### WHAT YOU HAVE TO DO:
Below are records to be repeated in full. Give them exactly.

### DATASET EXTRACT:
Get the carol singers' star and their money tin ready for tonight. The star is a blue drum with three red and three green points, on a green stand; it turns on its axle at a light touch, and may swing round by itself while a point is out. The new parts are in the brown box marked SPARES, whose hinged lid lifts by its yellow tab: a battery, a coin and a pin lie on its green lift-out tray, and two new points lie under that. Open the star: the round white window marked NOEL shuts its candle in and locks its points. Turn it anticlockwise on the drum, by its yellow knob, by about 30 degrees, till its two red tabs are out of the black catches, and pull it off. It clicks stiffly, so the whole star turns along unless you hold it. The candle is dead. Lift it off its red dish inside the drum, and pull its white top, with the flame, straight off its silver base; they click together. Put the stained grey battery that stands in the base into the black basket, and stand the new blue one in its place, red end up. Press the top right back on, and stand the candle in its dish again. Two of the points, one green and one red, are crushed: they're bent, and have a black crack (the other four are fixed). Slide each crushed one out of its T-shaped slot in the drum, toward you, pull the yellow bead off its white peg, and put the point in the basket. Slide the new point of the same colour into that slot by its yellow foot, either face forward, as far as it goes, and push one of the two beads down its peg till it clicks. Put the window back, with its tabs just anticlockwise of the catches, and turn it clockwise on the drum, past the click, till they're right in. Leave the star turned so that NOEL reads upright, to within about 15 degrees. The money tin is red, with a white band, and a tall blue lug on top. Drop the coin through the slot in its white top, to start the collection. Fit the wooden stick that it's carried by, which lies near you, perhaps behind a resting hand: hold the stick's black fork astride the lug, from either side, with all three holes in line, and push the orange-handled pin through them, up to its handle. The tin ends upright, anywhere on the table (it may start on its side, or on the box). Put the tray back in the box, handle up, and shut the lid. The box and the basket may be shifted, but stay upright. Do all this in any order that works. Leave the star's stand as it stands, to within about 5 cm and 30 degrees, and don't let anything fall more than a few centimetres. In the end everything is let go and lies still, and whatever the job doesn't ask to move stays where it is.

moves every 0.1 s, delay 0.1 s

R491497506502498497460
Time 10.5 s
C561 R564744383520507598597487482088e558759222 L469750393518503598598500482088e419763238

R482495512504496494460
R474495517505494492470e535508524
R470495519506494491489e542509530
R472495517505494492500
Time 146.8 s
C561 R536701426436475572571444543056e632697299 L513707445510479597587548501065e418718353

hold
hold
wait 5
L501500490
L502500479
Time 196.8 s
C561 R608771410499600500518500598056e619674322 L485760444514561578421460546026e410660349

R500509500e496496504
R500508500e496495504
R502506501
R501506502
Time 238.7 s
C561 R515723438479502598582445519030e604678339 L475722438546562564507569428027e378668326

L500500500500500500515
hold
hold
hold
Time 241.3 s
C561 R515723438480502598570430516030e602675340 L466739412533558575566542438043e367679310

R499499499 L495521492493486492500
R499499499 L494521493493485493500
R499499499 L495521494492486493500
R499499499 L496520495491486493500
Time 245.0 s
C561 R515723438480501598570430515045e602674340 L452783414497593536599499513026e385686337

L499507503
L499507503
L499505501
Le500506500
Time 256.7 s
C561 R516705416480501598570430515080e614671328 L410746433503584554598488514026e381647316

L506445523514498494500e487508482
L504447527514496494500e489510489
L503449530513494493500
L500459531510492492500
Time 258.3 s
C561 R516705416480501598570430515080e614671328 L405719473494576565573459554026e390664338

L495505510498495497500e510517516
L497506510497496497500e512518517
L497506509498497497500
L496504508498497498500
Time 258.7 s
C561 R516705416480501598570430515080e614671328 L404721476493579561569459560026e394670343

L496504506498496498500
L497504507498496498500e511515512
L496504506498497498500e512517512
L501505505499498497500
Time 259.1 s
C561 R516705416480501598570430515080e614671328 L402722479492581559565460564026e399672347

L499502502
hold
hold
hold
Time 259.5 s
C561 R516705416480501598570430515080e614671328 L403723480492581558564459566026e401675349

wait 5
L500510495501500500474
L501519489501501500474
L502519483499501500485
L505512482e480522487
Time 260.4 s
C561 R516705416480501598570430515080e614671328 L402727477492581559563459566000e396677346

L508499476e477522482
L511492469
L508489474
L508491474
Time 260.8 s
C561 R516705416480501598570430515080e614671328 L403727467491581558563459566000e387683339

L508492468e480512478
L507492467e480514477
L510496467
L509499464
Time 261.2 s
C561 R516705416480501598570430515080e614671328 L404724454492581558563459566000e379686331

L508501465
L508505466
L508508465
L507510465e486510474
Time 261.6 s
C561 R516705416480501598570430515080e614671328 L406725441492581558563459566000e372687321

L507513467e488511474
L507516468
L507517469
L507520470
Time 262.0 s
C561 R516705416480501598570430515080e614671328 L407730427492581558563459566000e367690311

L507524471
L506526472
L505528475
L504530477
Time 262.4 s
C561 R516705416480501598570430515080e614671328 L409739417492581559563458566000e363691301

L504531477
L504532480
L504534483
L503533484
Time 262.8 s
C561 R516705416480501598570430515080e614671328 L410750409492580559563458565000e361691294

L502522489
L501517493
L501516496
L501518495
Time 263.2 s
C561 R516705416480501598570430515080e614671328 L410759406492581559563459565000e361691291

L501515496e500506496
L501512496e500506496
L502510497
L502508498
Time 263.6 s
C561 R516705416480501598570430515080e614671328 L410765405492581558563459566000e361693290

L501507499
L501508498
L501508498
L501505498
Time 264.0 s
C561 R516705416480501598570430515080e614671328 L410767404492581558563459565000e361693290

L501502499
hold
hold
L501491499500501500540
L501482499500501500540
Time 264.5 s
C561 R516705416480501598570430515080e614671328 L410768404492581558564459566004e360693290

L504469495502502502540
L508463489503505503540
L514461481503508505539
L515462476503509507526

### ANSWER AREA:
Get the carol singers' star and their money tin ready for tonight. The star is a blue drum with three red and three green points, on a green stand; it turns on its axle at a light touch, and may swing round by itself while a point is out. The new parts are in the brown box marked SPARES, whose hinged lid lifts by its yellow tab: a battery, a coin and a pin lie on its green lift-out tray, and two new points lie under that. Open the star: the round white window marked NOEL shuts its candle in and locks its points. Turn it anticlockwise on the drum, by its yellow knob, by about 30 degrees, till its two red tabs are out of the black catches, and pull it off. It clicks stiffly, so the whole star turns along unless you hold it. The candle is dead. Lift it off its red dish inside the drum, and pull its white top, with the flame, straight off its silver base; they click together. Put the stained grey battery that stands in the base into the black basket, and stand the new blue one in its place, red end up. Press the top right back on, and stand the candle in its dish again. Two of the points, one green and one red, are crushed: they're bent, and have a black crack (the other four are fixed). Slide each crushed one out of its T-shaped slot in the drum, toward you, pull the yellow bead off its white peg, and put the point in the basket. Slide the new point of the same colour into that slot by its yellow foot, either face forward, as far as it goes, and push one of the two beads down its peg till it clicks. Put the window back, with its tabs just anticlockwise of the catches, and turn it clockwise on the drum, past the click, till they're right in. Leave the star turned so that NOEL reads upright, to within about 15 degrees. The money tin is red, with a white band, and a tall blue lug on top. Drop the coin through the slot in its white top, to start the collection. Fit the wooden stick that it's carried by, which lies near you, perhaps behind a resting hand: hold the stick's black fork astride the lug, from either side, with all three holes in line, and push the orange-handled pin through them, up to its handle. The tin ends upright, anywhere on the table (it may start on its side, or on the box). Put the tray back in the box, handle up, and shut the lid. The box and the basket may be shifted, but stay upright. Do all this in any order that works. Leave the star's stand as it stands, to within about 5 cm and 30 degrees, and don't let anything fall more than a few centimetres. In the end everything is let go and lies still, and whatever the job doesn't ask to move stays where it is.

moves every 0.1 s, delay 0.1 s

R491497506502498497460
Time 10.5 s
C561 R564744383520507598597487482088e558759222 L469750393518503598598500482088e419763238

R482495512504496494460
R474495517505494492470e535508524
R470495519506494491489e542509530
R472495517505494492500
Time 146.8 s
C561 R536701426436475572571444543056e632697299 L513707445510479597587548501065e418718353

hold
hold
wait 5
L501500490
L502500479
Time 196.8 s
C561 R608771410499600500518500598056e619674322 L485760444514561578421460546026e410660349

R500509500e496496504
R500508500e496495504
R502506501
R501506502
Time 238.7 s
C561 R515723438479502598582445519030e604678339 L475722438546562564507569428027e378668326

L500500500500500500515
hold
hold
hold
Time 241.3 s
C561 R515723438480502598570430516030e602675340 L466739412533558575566542438043e367679310

R499499499 L495521492493486492500
R499499499 L494521493493485493500
R499499499 L495521494492486493500
R499499499 L496520495491486493500
Time 245.0 s
C561 R515723438480501598570430515045e602674340 L452783414497593536599499513026e385686337

L499507503
L499507503
L499505501
Le500506500
Time 256.7 s
C561 R516705416480501598570430515080e614671328 L410746433503584554598488514026e381647316

L506445523514498494500e487508482
L504447527514496494500e489510489
L503449530513494493500
L500459531510492492500
Time 258.3 s
C561 R516705416480501598570430515080e614671328 L405719473494576565573459554026e390664338

L495505510498495497500e510517516
L497506510497496497500e512518517
L497506509498497497500
L496504508498497498500
Time 258.7 s
C561 R516705416480501598570430515080e614671328 L404721476493579561569459560026e394670343

L496504506498496498500
L497504507498496498500e511515512
L496504506498497498500e512517512
L501505505499498497500
Time 259.1 s
C561 R516705416480501598570430515080e614671328 L402722479492581559565460564026e399672347

L499502502
hold
hold
hold
Time 259.5 s
C561 R516705416480501598570430515080e614671328 L403723480492581558564459566026e401675349

wait 5
L500510495501500500474
L501519489501501500474
L502519483499501500485
L505512482e480522487
Time 260.4 s
C561 R516705416480501598570430515080e614671328 L402727477492581559563459566000e396677346

L508499476e477522482
L511492469
L508489474
L508491474
Time 260.8 s
C561 R516705416480501598570430515080e614671328 L403727467491581558563459566000e387683339

L508492468e480512478
L507492467e480514477
L510496467
L509499464
Time 261.2 s
C561 R516705416480501598570430515080e614671328 L404724454492581558563459566000e379686331

L508501465
L508505466
L508508465
L507510465e486510474
Time 261.6 s
C561 R516705416480501598570430515080e614671328 L406725441492581558563459566000e372687321

L507513467e488511474
L507516468
L507517469
L507520470
Time 262.0 s
C561 R516705416480501598570430515080e614671328 L407730427492581558563459566000e367690311

L507524471
L506526472
L505528475
L504530477
Time 262.4 s
C561 R516705416480501598570430515080e614671328 L409739417492581559563458566000e363691301

L504531477
L504532480
L504534483
L503533484
Time 262.8 s
C561 R516705416480501598570430515080e614671328 L410750409492580559563458565000e361691294

L502522489
L501517493
L501516496
L501518495
Time 263.2 s
C561 R516705416480501598570430515080e614671328 L410759406492581559563459565000e361691291

L501515496e500506496
L501512496e500506496
L502510497
L502508498
Time 263.6 s
C561 R516705416480501598570430515080e614671328 L410765405492581558563459566000e361693290

L501507499
L501508498
L501508498
L501505498
Time 264.0 s
C561 R516705416480501598570430515080e614671328 L410767404492581558563459565000e361693290

L501502499
hold
hold
L501491499500501500540
L501482499500501500540
Time 264.5 s
C561 R516705416480501598570430515080e614671328 L410768404492581558564459566004e360693290

L504469495502502502540
L508463489503505503540
L514461481503508505539
L515462476503509507526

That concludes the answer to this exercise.